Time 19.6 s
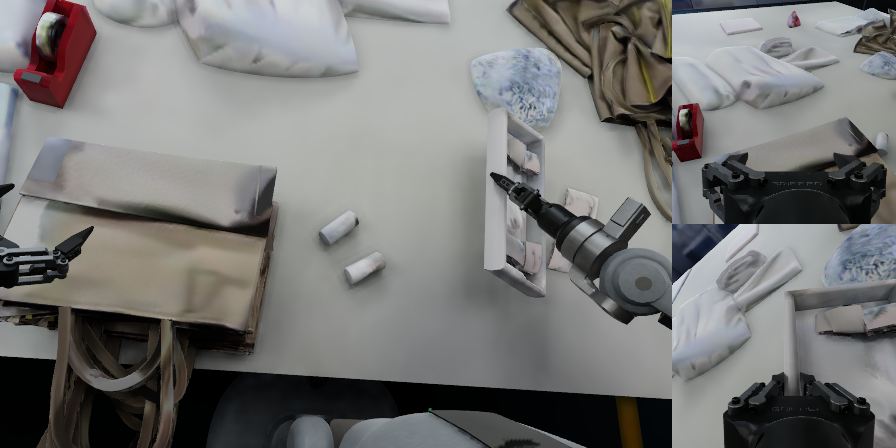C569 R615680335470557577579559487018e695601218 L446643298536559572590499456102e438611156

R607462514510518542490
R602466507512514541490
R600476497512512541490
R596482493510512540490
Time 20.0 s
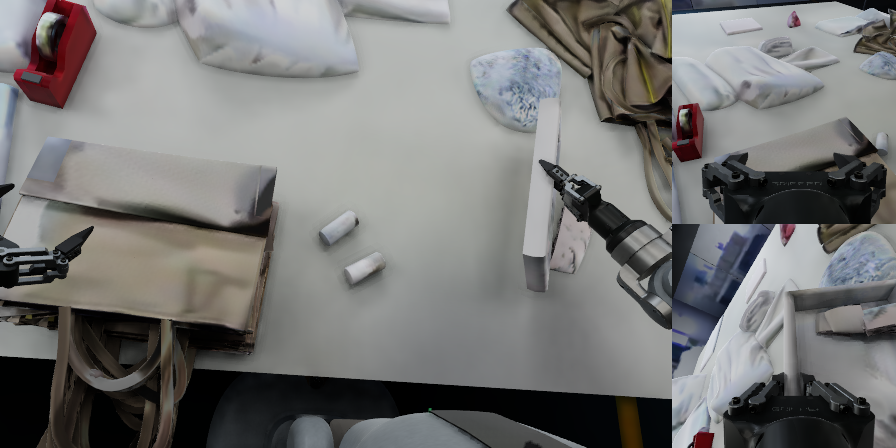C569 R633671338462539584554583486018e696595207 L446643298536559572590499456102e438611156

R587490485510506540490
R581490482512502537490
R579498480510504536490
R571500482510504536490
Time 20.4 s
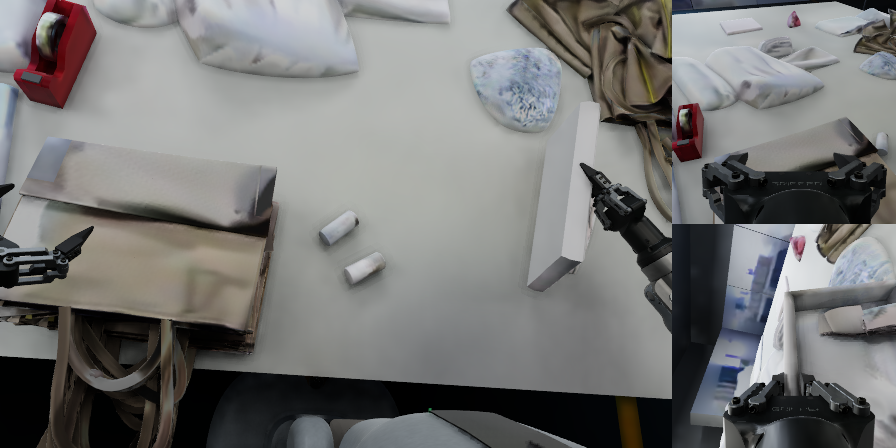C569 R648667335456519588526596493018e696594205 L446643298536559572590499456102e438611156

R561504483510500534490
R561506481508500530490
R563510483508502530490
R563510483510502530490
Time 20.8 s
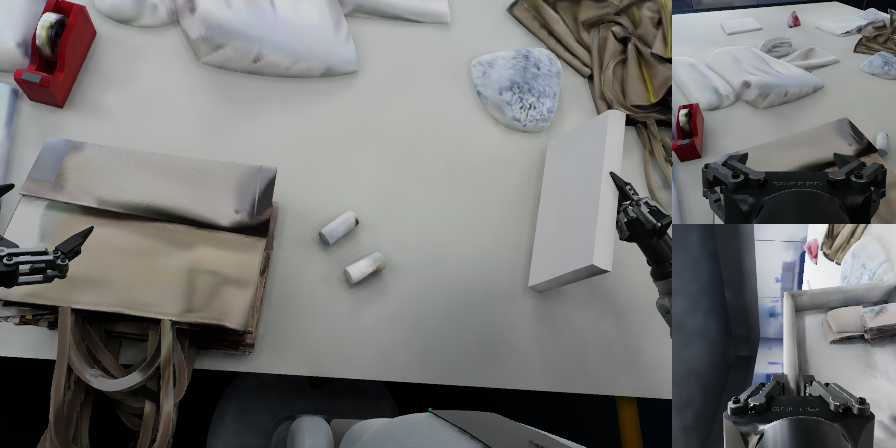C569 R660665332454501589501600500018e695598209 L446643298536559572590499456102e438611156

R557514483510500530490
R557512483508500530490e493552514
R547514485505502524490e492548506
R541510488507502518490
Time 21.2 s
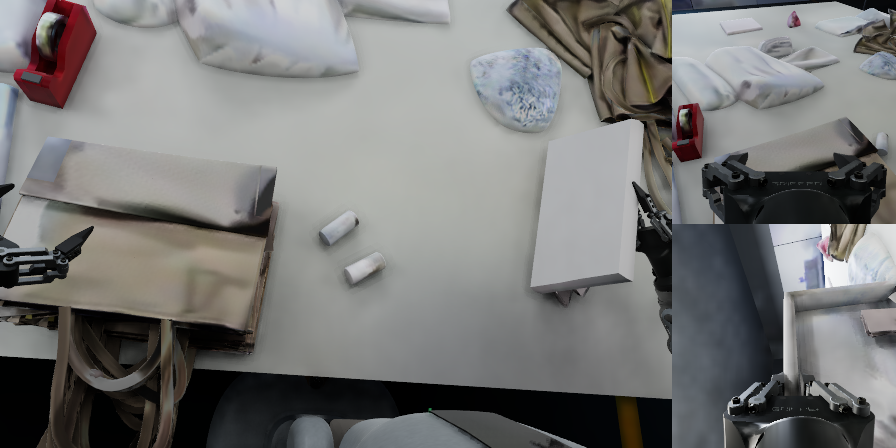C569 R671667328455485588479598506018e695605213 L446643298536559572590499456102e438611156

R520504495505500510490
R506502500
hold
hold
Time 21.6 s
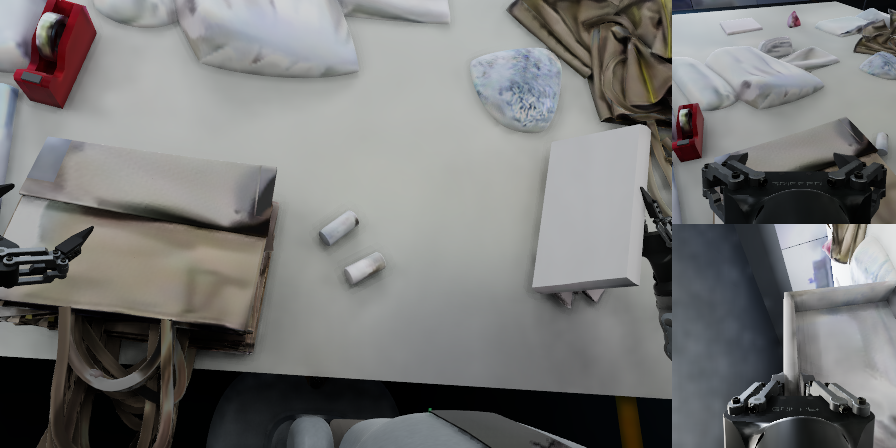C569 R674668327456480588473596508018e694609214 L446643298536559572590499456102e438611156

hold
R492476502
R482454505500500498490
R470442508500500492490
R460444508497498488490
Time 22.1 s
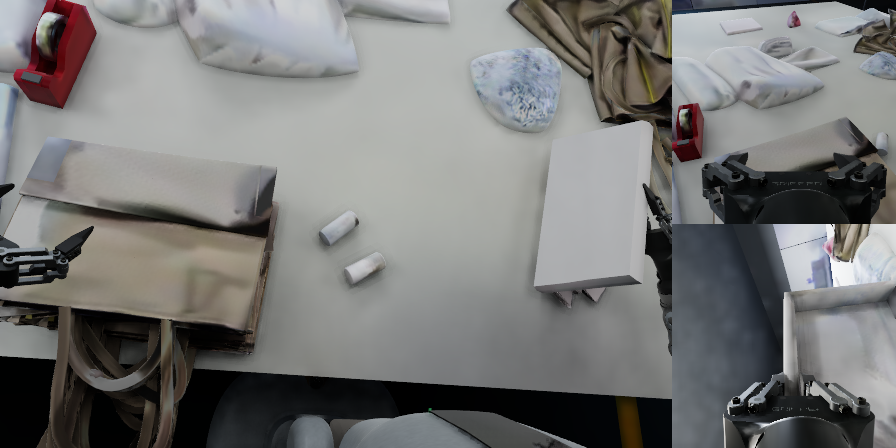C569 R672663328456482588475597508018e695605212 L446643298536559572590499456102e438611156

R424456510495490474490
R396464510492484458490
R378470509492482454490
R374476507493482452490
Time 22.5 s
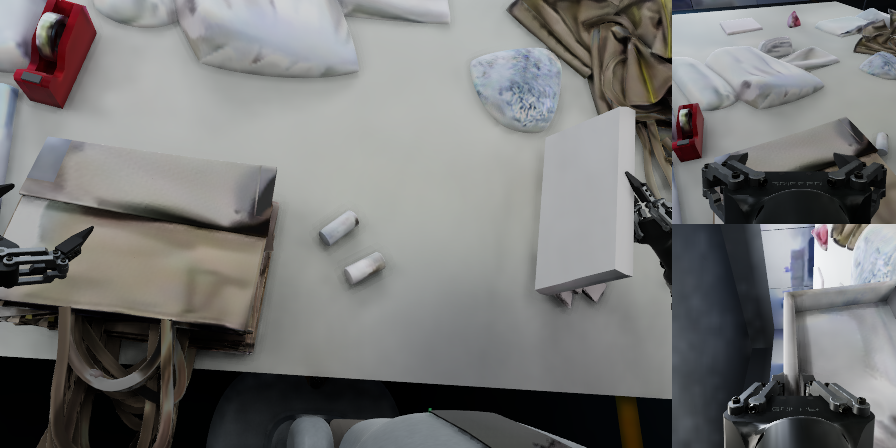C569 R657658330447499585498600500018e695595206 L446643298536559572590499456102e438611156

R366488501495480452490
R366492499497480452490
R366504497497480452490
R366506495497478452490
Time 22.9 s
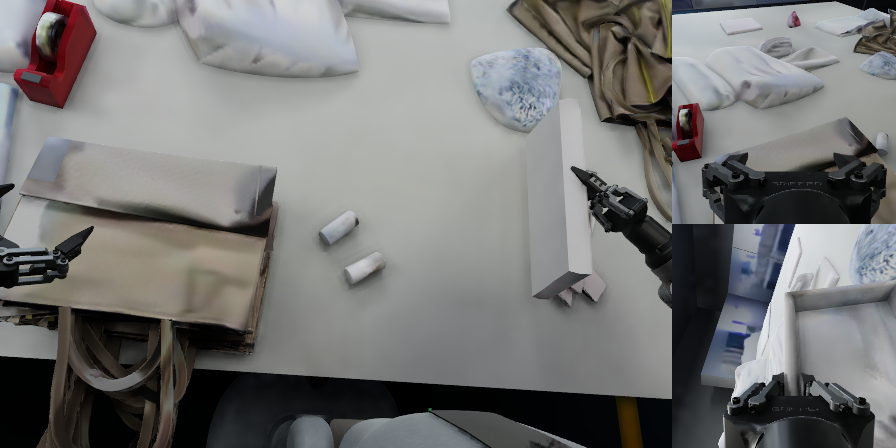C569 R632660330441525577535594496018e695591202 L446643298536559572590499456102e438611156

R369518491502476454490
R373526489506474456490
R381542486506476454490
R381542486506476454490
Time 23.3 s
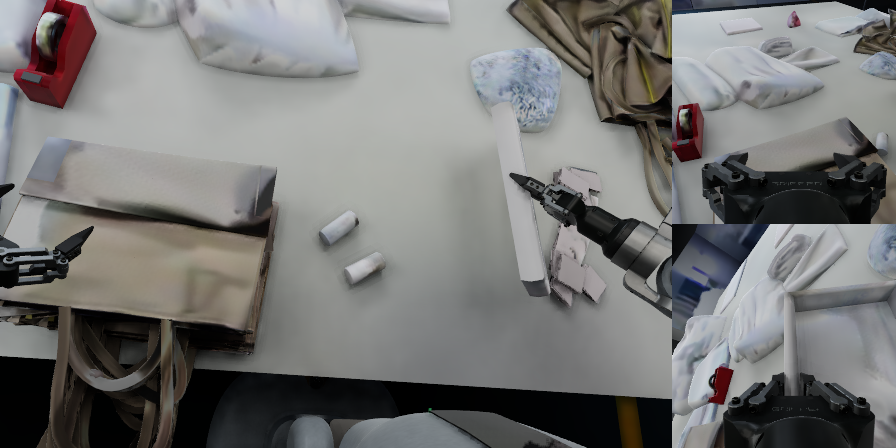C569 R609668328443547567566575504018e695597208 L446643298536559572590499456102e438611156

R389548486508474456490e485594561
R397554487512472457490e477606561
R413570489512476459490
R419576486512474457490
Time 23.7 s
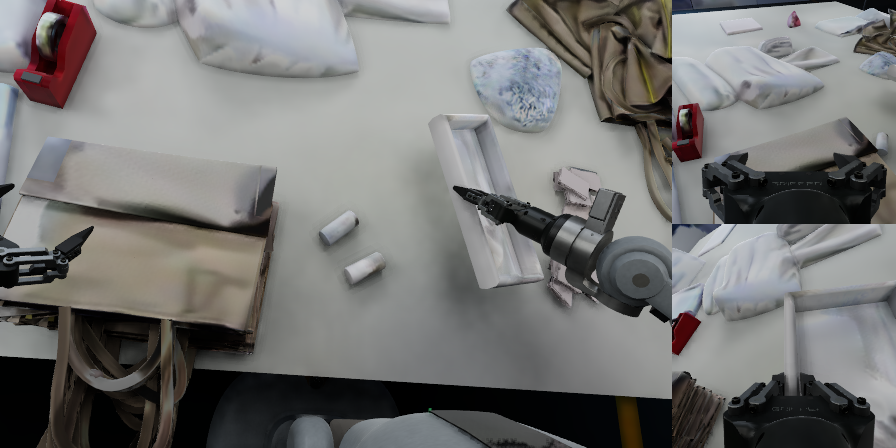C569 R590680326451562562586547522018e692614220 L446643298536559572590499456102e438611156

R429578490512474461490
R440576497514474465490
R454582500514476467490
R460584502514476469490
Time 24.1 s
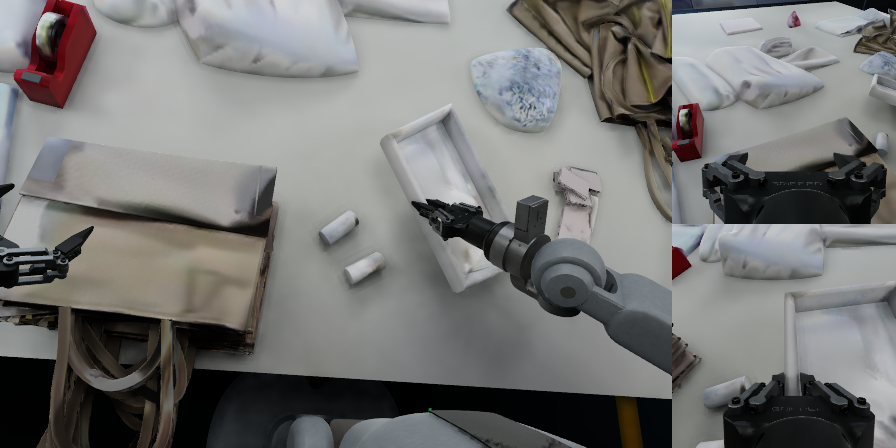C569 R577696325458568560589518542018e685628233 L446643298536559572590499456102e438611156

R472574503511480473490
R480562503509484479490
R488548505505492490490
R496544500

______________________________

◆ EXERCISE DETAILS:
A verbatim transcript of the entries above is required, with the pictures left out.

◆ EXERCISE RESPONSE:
Time 19.6 s
C569 R615680335470557577579559487018e695601218 L446643298536559572590499456102e438611156

R607462514510518542490
R602466507512514541490
R600476497512512541490
R596482493510512540490
Time 20.0 s
C569 R633671338462539584554583486018e696595207 L446643298536559572590499456102e438611156

R587490485510506540490
R581490482512502537490
R579498480510504536490
R571500482510504536490
Time 20.4 s
C569 R648667335456519588526596493018e696594205 L446643298536559572590499456102e438611156

R561504483510500534490
R561506481508500530490
R563510483508502530490
R563510483510502530490
Time 20.8 s
C569 R660665332454501589501600500018e695598209 L446643298536559572590499456102e438611156

R557514483510500530490
R557512483508500530490e493552514
R547514485505502524490e492548506
R541510488507502518490
Time 21.2 s
C569 R671667328455485588479598506018e695605213 L446643298536559572590499456102e438611156

R520504495505500510490
R506502500
hold
hold
Time 21.6 s
C569 R674668327456480588473596508018e694609214 L446643298536559572590499456102e438611156

hold
R492476502
R482454505500500498490
R470442508500500492490
R460444508497498488490
Time 22.1 s
C569 R672663328456482588475597508018e695605212 L446643298536559572590499456102e438611156

R424456510495490474490
R396464510492484458490
R378470509492482454490
R374476507493482452490
Time 22.5 s
C569 R657658330447499585498600500018e695595206 L446643298536559572590499456102e438611156

R366488501495480452490
R366492499497480452490
R366504497497480452490
R366506495497478452490
Time 22.9 s
C569 R632660330441525577535594496018e695591202 L446643298536559572590499456102e438611156

R369518491502476454490
R373526489506474456490
R381542486506476454490
R381542486506476454490
Time 23.3 s
C569 R609668328443547567566575504018e695597208 L446643298536559572590499456102e438611156

R389548486508474456490e485594561
R397554487512472457490e477606561
R413570489512476459490
R419576486512474457490
Time 23.7 s
C569 R590680326451562562586547522018e692614220 L446643298536559572590499456102e438611156

R429578490512474461490
R440576497514474465490
R454582500514476467490
R460584502514476469490
Time 24.1 s
C569 R577696325458568560589518542018e685628233 L446643298536559572590499456102e438611156

R472574503511480473490
R480562503509484479490
R488548505505492490490
R496544500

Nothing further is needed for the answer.